The SDP procedure starts by initiating the values of the objective function at the last stage (a month in the future) to zero, or any other arbitrary value, for each combination of the discrete values of the two state variables at some time step in the future. Thereafter the process continues by traversing backwards along the temporal stages (i.e., months). The optimization consists of a number of iterations, each having 12 monthly stages representing one annual cycle. Usually one iteration cycle comprises 12 stages (months) of computation but more refined temporal stages (decades, etc.) can also be envisaged. The aggregate of the objective function’s expectation grows by setting its value at the beginning of each iteration (i.e., a year) to the respective accumulated value of the objective function at the end of the last stage of the previous iteration. After a few iterations, the increase in value for any state over a period of one year becomes constant
|Image not available in HTML version|
Figure 1.4 Flow diagram for the stochastic dynamic programming model
and independent of the state. This is the expected annual return from the operation of the system.
There are two criteria that determine the convergence.
(a) Stabilization of the expected annual increment of the optimum value obtained by Bellman’s recursive formula (Loucks et al., 1981).
During continued backward computation of the SDP algorithm, the optimum expected return for all possible initial states will be determined for each stage (month). When the expected return for a period of one year becomes constant for all state transformations in each stage (month), the convergence criterion of constant expected annual objective achievement is satisfied.
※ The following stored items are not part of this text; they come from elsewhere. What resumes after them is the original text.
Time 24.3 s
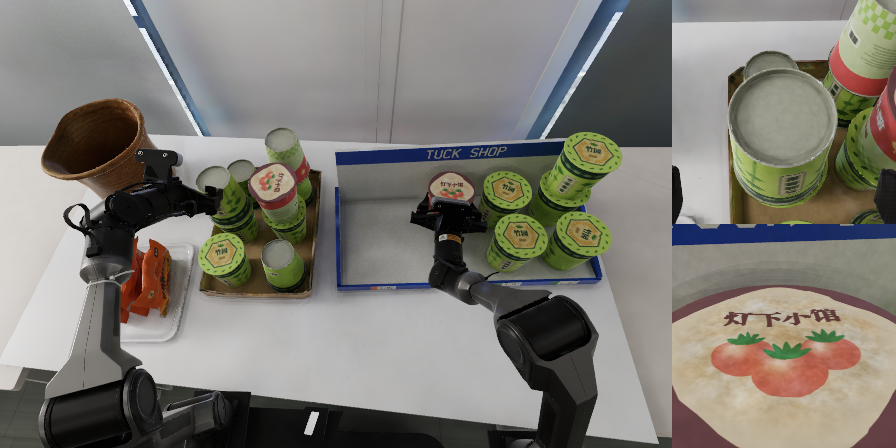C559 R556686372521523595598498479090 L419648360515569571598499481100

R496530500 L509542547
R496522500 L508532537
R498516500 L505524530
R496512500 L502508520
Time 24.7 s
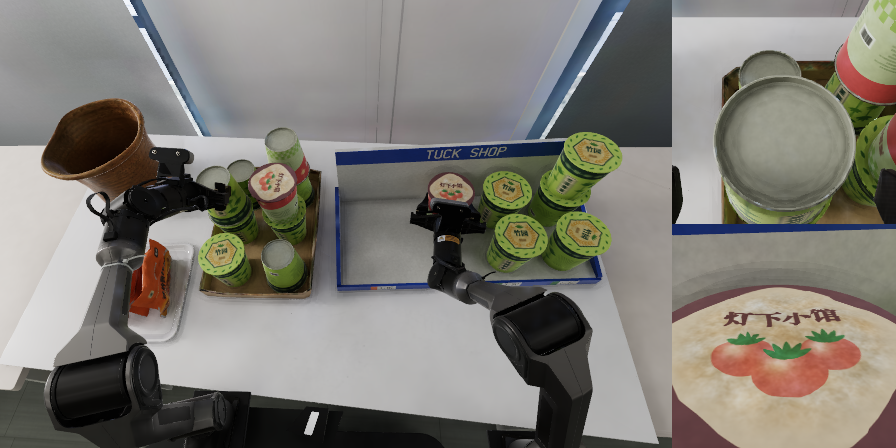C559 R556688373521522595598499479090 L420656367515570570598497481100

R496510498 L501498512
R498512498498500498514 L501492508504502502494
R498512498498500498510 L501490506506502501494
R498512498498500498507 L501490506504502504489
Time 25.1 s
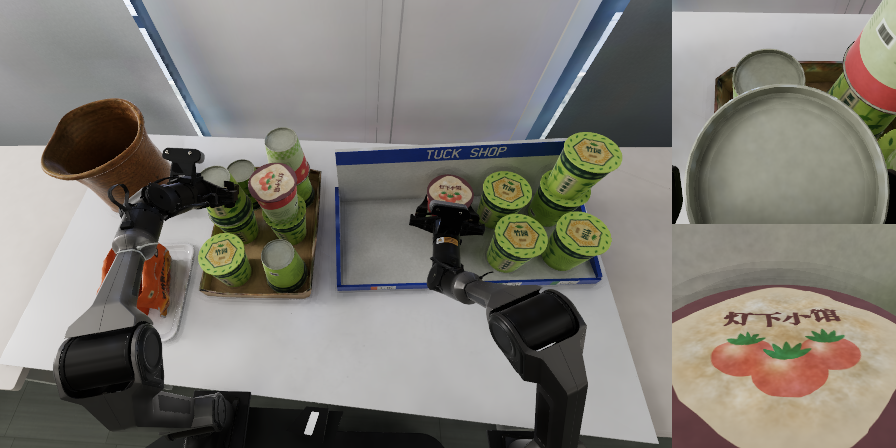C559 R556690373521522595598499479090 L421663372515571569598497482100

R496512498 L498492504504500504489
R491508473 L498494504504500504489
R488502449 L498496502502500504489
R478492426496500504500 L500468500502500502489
(b) Stabilization of the operation policy (Chow et al., 1975).
At each stage (month) of the SDP algorithm, an operation policy for that stage is determined. After continuing backward computation for a couple of annual cycles, a stable operation policy can be obtained. This implies that once stabilized the operation policy for a specific month will not change from year to year. When this condition is reached the convergence criterion of stabilization of the operation policy is achieved.
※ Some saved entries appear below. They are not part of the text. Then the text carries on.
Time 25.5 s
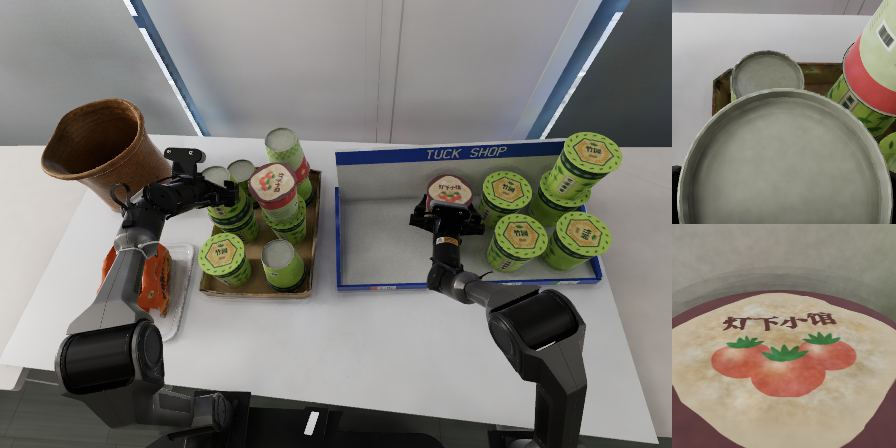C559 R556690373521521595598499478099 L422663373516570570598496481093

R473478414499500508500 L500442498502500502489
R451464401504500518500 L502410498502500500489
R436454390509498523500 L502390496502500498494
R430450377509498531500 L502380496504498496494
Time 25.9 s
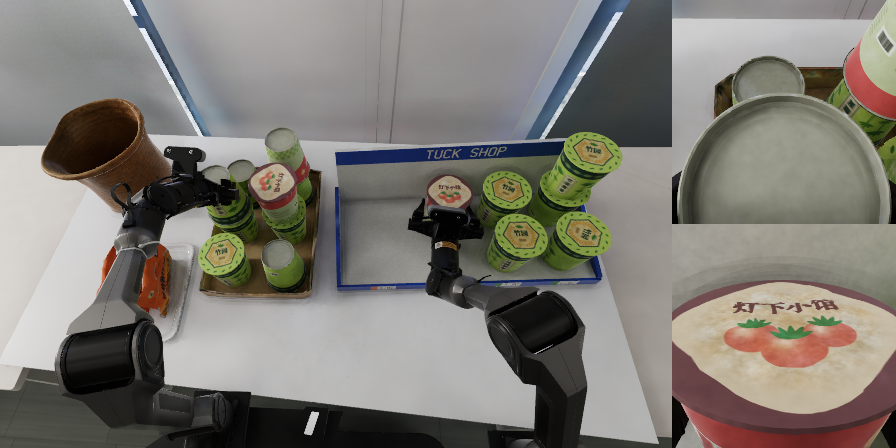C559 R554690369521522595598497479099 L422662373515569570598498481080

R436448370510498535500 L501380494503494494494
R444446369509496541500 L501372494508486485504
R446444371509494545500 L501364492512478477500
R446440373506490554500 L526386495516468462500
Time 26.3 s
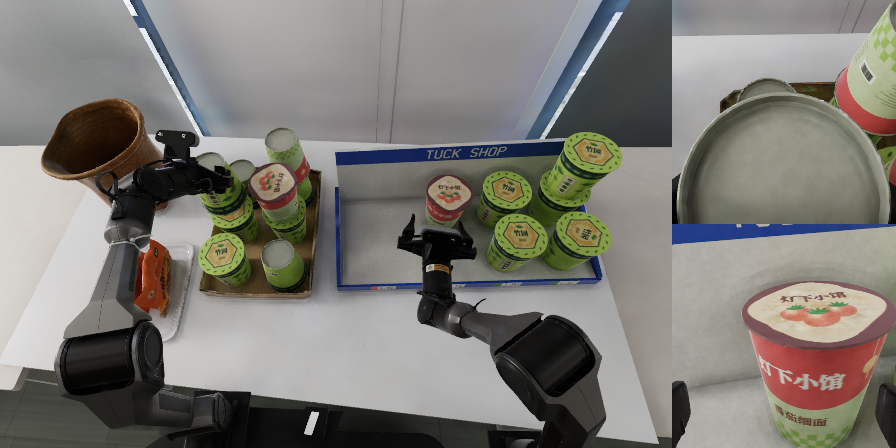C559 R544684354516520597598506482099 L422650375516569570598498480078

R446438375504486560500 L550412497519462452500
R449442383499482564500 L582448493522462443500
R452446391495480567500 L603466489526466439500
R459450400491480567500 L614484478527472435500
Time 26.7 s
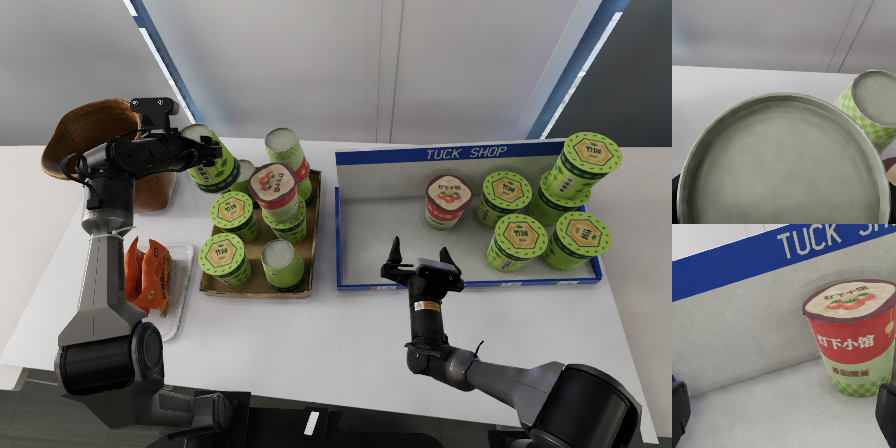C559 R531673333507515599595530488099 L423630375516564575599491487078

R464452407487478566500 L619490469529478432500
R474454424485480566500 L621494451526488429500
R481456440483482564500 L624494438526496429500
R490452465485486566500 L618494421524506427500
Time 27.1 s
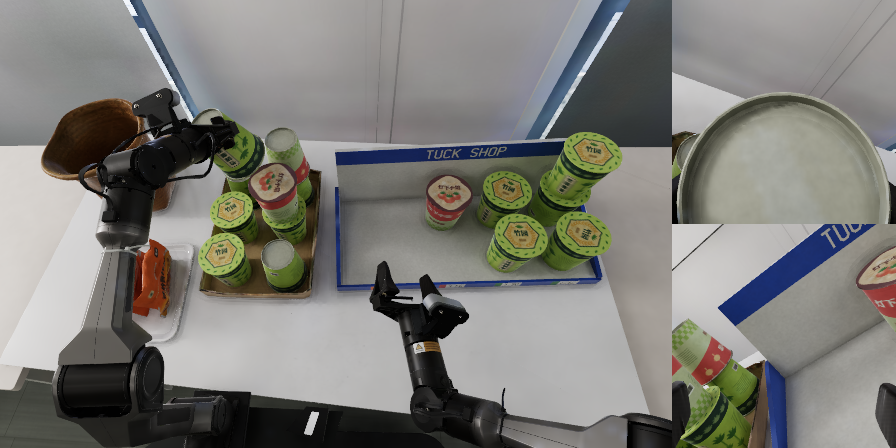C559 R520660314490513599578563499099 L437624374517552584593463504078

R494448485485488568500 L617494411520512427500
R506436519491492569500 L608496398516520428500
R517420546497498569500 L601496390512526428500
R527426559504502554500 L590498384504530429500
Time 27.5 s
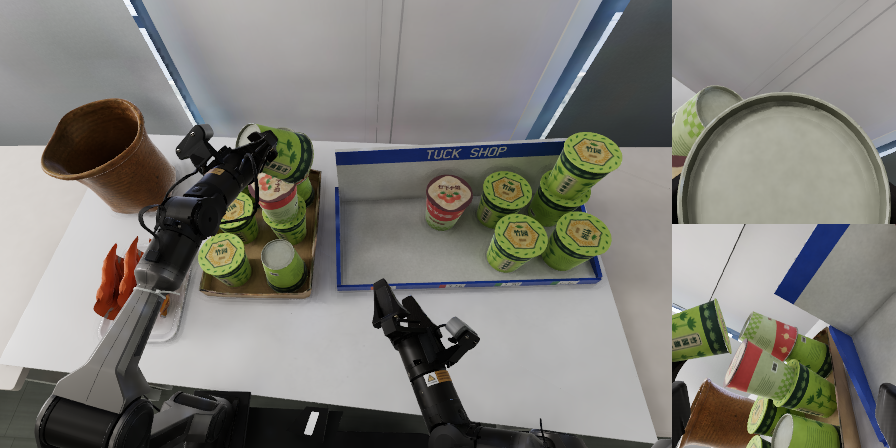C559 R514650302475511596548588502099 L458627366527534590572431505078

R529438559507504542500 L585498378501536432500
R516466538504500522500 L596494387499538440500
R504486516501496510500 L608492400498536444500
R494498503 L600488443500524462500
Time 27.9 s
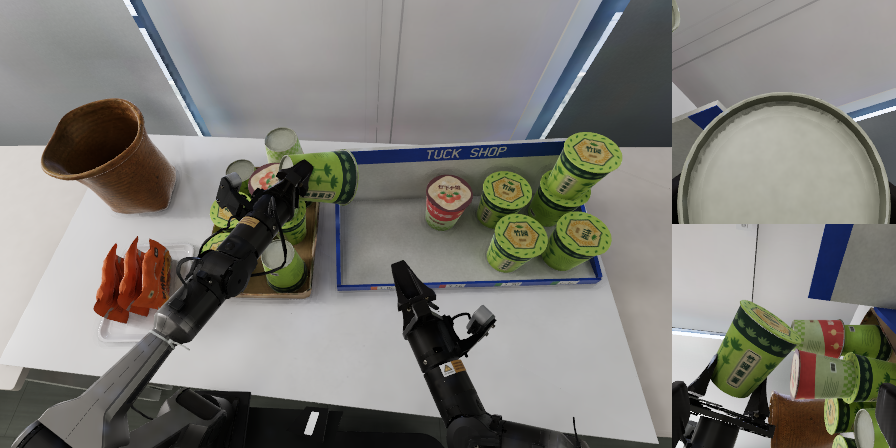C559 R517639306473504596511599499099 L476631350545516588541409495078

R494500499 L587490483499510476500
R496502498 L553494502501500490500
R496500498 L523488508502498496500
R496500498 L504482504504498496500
Operation policy designated by SDP is a set of rules specifying the storage level at the beginning of the next month for each combination of storage levels at the beginning of the current month and inflow during the current month. Due to the discrete nature of the SDP algorithm, the number of state transformations in any stage shows an exponential growth with increase of the number of state variables. A polynomial growth of the number of state transformations at each stage can be noted with increase of the number of state discretizations. This is reflected in the excessive computer time and memory requirements necessary to run a SDP model with a comparatively fine discretization of state variables.
1.7 DYNAMIC PROGRAMMING IN RESERVOIR OPERATIONS
Dynamic programming is an approach developed to solve sequential, or multistage, decision problems; hence the name “dynamic” programming. But this approach is equally applicable for decision problems where the sequential property is induced solely for computational convenience.
The DP technique is efficient in making a sequence of interrelated decisions. It is based on Bellman’s principle of optimality (Bellman, 1957): “An optimal policy has the property that whatever the initial state and the initial decisions are, the remaining decisions must constitute an optimal policy with regard to the state resulting from the first decision.” That implies a sequential decision process in which a problem involving several variables is broken down into a sequence of simpler problems, each having preferably a single variable. DP is very well suited to studying reservoir operational problems. Since its development, the number of applications of DP in studying reservoir operational problems has increased enormously. The DP technique is not restricted to any particular problem structure. It can handle nonlinear objective functions and nonlinear constraints. For most reservoir problems, if DP is applied to determine reservoir releases, the state variable is storage, the decision variable is release and the stage is represented by time period.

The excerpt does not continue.